Cropping

Turned out not to be all that easy. Here is my solution, using mostly numpy. skimage is very slow. We've got 31K images in the training set alone, piping it through that is gonna take a while. Divide & conquer perhaps?

I have checked in an acual Python script together with this. Also, to run it - modify the root path.

The main problem is that the black is NOT always black</b> in the backgrownd. This necessitates using contour finding.
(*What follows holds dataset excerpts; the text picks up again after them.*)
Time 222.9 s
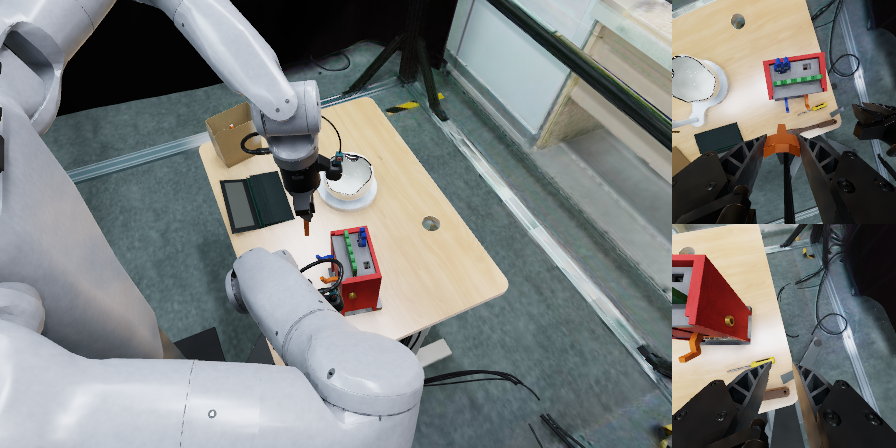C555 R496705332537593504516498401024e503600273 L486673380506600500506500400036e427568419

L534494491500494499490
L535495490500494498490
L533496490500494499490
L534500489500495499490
Otherwise I'd just use numpy numpy.nonzero and be done with it.



In [10]:

    
# %load edges.py
from skimage import io
from os import path
from matplotlib import pyplot as plt
from skimage.feature import canny
import numpy as np
import cv2
from skimage.color.colorconv import rgb2gray
from autocrop import crop_manual

def do_cropping(eye, edge):
    row_dim, col_dim = np.nonzero(edge)

    x_top, y_left = row_dim[0], np.min(col_dim)
    x_bottom, y_right = row_dim[-1], np.max(col_dim)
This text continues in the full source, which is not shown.